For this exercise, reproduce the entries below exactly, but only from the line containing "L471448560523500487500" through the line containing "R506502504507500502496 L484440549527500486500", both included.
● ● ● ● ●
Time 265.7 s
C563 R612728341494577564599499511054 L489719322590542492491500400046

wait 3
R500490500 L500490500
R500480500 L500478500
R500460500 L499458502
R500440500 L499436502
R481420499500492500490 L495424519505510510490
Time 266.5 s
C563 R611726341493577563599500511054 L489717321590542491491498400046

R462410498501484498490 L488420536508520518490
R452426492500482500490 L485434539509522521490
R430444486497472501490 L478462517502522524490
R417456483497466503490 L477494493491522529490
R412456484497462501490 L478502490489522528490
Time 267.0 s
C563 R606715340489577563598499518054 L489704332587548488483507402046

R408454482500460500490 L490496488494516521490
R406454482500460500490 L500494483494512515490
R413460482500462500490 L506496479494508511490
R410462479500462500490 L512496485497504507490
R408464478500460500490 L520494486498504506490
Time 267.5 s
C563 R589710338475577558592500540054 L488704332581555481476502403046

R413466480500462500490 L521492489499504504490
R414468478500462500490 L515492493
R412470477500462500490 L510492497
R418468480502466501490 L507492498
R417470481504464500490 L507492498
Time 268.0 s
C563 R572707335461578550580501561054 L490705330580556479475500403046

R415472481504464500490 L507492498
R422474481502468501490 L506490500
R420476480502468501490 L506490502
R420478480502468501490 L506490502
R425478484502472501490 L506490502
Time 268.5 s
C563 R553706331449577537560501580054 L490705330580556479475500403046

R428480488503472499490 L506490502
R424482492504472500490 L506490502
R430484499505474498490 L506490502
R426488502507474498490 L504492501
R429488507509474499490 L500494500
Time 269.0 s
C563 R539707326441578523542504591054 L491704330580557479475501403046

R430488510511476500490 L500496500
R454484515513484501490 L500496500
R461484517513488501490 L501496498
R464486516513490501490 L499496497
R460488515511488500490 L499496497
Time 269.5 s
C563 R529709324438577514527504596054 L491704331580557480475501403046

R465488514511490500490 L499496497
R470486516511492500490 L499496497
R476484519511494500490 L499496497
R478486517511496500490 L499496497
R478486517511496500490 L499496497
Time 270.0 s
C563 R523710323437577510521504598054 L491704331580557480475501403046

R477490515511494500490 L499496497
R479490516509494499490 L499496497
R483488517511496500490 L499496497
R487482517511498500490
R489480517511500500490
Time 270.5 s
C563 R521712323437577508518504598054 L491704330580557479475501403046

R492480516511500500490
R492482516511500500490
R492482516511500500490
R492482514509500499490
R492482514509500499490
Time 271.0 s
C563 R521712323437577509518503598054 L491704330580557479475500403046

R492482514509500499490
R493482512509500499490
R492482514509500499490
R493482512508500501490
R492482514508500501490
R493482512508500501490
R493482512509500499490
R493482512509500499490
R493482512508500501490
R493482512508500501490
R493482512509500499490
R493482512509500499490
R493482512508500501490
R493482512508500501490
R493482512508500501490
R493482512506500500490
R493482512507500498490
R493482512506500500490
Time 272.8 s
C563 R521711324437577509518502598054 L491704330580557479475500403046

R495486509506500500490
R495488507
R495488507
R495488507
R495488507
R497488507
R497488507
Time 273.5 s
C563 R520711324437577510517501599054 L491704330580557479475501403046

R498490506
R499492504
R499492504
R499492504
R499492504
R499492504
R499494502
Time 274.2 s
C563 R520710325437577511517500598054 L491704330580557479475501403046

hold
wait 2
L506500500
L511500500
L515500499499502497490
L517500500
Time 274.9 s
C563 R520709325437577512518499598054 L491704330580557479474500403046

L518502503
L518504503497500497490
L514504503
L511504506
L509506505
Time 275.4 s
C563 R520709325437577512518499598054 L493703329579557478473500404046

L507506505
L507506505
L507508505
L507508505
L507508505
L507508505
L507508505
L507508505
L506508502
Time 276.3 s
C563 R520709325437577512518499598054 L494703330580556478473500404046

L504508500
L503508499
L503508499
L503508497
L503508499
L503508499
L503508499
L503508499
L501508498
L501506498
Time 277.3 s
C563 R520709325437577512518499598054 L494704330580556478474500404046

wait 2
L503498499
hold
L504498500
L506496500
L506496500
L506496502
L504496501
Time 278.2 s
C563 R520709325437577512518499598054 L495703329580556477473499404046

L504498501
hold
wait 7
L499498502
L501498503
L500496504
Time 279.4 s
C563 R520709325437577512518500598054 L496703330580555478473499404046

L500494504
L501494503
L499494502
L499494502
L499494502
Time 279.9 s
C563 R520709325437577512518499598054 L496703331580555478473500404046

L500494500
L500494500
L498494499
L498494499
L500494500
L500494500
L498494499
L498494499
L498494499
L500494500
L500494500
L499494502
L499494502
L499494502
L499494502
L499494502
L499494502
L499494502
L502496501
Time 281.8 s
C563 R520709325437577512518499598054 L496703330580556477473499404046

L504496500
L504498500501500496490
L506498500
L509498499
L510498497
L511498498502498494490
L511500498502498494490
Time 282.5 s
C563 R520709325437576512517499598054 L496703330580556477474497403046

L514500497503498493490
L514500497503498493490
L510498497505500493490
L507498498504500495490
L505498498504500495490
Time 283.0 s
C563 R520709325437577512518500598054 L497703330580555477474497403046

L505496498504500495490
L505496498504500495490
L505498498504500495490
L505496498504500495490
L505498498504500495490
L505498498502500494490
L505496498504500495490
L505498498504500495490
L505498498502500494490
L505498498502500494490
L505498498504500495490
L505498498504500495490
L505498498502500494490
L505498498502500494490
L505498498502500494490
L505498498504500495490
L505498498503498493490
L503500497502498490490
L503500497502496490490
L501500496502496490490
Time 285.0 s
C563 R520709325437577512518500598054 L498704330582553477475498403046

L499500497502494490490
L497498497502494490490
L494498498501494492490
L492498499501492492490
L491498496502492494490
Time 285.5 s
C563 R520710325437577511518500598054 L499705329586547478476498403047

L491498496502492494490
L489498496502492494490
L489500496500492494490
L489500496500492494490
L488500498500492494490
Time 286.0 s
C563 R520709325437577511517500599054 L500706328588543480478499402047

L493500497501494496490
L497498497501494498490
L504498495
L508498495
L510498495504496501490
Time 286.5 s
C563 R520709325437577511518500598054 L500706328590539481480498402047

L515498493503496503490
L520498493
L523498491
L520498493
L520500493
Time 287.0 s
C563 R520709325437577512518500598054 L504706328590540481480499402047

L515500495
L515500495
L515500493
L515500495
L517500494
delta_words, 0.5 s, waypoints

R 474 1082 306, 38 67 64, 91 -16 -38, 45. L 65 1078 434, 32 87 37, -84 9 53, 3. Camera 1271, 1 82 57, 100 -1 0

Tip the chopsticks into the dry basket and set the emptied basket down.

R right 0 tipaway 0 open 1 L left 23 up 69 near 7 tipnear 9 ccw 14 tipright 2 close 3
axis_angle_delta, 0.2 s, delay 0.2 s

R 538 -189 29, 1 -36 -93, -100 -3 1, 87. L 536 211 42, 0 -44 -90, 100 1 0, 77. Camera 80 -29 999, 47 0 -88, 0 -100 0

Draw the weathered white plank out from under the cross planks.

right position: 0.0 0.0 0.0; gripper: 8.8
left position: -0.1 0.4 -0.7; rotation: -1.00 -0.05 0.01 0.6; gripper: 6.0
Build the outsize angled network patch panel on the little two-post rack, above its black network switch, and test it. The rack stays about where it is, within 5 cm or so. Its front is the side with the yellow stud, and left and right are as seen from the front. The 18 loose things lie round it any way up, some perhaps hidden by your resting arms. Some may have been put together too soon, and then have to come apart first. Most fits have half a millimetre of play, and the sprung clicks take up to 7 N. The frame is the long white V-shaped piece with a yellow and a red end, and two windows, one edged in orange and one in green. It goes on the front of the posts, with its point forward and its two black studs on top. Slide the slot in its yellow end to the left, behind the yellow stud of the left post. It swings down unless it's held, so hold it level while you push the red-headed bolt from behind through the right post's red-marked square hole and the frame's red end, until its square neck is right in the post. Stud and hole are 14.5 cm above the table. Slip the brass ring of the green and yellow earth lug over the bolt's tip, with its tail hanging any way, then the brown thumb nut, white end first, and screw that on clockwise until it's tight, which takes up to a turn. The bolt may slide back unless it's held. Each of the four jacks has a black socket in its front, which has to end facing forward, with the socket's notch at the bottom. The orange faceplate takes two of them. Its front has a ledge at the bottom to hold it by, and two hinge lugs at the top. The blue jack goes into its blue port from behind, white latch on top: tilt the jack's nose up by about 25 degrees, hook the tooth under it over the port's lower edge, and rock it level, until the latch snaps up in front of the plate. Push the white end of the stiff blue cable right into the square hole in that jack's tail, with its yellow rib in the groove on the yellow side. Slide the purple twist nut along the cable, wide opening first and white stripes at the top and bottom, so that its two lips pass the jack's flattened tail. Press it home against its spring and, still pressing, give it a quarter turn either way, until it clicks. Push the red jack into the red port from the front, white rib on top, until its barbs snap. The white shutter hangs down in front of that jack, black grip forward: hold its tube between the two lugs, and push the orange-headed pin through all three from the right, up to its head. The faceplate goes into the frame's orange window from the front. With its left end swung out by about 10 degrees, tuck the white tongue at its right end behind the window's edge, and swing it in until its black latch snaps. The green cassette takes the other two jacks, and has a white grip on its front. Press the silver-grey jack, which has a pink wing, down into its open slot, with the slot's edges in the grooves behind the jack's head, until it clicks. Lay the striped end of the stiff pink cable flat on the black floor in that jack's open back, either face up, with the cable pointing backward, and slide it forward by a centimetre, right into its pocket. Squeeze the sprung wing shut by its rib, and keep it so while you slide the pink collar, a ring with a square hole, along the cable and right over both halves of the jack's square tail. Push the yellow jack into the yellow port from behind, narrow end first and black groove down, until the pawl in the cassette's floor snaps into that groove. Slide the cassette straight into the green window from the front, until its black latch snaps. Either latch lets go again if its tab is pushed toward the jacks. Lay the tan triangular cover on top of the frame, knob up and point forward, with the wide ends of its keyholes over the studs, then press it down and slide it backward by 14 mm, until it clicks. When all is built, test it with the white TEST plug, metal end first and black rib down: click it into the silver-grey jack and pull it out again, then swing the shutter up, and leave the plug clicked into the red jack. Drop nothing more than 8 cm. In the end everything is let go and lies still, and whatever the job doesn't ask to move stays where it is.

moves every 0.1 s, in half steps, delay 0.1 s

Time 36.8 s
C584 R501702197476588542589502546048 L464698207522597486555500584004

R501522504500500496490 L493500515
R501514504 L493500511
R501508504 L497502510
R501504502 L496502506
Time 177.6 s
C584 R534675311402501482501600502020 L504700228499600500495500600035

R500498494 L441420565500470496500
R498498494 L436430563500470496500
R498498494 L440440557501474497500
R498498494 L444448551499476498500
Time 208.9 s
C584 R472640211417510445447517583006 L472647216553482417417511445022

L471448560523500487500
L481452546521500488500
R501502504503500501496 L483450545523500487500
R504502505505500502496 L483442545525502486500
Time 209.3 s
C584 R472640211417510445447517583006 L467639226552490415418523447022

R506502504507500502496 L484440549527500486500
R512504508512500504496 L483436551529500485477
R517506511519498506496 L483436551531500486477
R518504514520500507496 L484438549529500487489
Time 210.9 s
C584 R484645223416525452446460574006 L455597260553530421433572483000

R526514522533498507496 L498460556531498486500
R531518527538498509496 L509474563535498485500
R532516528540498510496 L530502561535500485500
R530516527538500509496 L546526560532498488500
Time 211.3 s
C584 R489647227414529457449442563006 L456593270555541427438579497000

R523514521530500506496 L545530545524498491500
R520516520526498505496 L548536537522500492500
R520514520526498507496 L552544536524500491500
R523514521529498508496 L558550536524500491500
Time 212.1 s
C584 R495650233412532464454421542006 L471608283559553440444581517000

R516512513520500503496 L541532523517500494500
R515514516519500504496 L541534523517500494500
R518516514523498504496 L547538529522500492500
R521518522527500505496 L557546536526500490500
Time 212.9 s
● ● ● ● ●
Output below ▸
L471448560523500487500
L481452546521500488500
R501502504503500501496 L483450545523500487500
R504502505505500502496 L483442545525502486500
Time 209.3 s
C584 R472640211417510445447517583006 L467639226552490415418523447022

R506502504507500502496 L484440549527500486500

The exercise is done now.